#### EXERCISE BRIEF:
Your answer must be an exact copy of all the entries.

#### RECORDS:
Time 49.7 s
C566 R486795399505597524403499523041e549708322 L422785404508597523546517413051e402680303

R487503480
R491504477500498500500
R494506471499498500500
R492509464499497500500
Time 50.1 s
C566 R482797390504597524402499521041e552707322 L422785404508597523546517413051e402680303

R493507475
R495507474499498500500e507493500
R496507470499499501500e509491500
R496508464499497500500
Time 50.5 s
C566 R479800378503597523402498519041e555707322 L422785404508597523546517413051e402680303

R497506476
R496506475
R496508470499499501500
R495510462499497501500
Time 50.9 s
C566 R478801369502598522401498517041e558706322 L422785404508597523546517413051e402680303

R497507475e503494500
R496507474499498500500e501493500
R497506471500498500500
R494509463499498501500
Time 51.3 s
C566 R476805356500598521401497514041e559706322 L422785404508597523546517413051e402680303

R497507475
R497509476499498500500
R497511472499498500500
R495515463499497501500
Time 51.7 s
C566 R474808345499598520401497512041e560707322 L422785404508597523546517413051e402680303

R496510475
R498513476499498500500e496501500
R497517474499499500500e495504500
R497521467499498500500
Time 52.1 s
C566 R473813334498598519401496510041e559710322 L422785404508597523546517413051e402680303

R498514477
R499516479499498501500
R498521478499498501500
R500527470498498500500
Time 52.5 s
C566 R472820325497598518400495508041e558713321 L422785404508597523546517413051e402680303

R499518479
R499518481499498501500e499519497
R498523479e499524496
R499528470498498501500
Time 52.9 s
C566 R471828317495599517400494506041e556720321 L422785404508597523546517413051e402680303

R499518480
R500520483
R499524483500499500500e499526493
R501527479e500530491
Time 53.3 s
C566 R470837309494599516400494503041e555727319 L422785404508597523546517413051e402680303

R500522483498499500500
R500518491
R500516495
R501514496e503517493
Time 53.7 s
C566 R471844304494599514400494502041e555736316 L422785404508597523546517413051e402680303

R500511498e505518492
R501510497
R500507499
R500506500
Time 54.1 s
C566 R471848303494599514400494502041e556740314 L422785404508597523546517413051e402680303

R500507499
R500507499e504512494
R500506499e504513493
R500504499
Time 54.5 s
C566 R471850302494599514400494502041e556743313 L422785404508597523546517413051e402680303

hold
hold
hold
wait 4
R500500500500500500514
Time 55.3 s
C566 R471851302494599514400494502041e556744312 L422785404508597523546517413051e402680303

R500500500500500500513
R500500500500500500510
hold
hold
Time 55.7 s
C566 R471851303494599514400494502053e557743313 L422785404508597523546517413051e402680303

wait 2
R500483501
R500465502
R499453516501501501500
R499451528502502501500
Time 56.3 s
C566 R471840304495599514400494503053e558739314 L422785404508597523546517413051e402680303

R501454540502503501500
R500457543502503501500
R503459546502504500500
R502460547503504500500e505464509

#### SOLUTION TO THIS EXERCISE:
Time 49.7 s
C566 R486795399505597524403499523041e549708322 L422785404508597523546517413051e402680303

R487503480
R491504477500498500500
R494506471499498500500
R492509464499497500500
Time 50.1 s
C566 R482797390504597524402499521041e552707322 L422785404508597523546517413051e402680303

R493507475
R495507474499498500500e507493500
R496507470499499501500e509491500
R496508464499497500500
Time 50.5 s
C566 R479800378503597523402498519041e555707322 L422785404508597523546517413051e402680303

R497506476
R496506475
R496508470499499501500
R495510462499497501500
Time 50.9 s
C566 R478801369502598522401498517041e558706322 L422785404508597523546517413051e402680303

R497507475e503494500
R496507474499498500500e501493500
R497506471500498500500
R494509463499498501500
Time 51.3 s
C566 R476805356500598521401497514041e559706322 L422785404508597523546517413051e402680303

R497507475
R497509476499498500500
R497511472499498500500
R495515463499497501500
Time 51.7 s
C566 R474808345499598520401497512041e560707322 L422785404508597523546517413051e402680303

R496510475
R498513476499498500500e496501500
R497517474499499500500e495504500
R497521467499498500500
Time 52.1 s
C566 R473813334498598519401496510041e559710322 L422785404508597523546517413051e402680303

R498514477
R499516479499498501500
R498521478499498501500
R500527470498498500500
Time 52.5 s
C566 R472820325497598518400495508041e558713321 L422785404508597523546517413051e402680303

R499518479
R499518481499498501500e499519497
R498523479e499524496
R499528470498498501500
Time 52.9 s
C566 R471828317495599517400494506041e556720321 L422785404508597523546517413051e402680303

R499518480
R500520483
R499524483500499500500e499526493
R501527479e500530491
Time 53.3 s
C566 R470837309494599516400494503041e555727319 L422785404508597523546517413051e402680303

R500522483498499500500
R500518491
R500516495
R501514496e503517493
Time 53.7 s
C566 R471844304494599514400494502041e555736316 L422785404508597523546517413051e402680303

R500511498e505518492
R501510497
R500507499
R500506500
Time 54.1 s
C566 R471848303494599514400494502041e556740314 L422785404508597523546517413051e402680303

R500507499
R500507499e504512494
R500506499e504513493
R500504499
Time 54.5 s
C566 R471850302494599514400494502041e556743313 L422785404508597523546517413051e402680303

hold
hold
hold
wait 4
R500500500500500500514
Time 55.3 s
C566 R471851302494599514400494502041e556744312 L422785404508597523546517413051e402680303

R500500500500500500513
R500500500500500500510
hold
hold
Time 55.7 s
C566 R471851303494599514400494502053e557743313 L422785404508597523546517413051e402680303

wait 2
R500483501
R500465502
R499453516501501501500
R499451528502502501500
Time 56.3 s
C566 R471840304495599514400494503053e558739314 L422785404508597523546517413051e402680303

R501454540502503501500
R500457543502503501500
R503459546502504500500
R502460547503504500500e505464509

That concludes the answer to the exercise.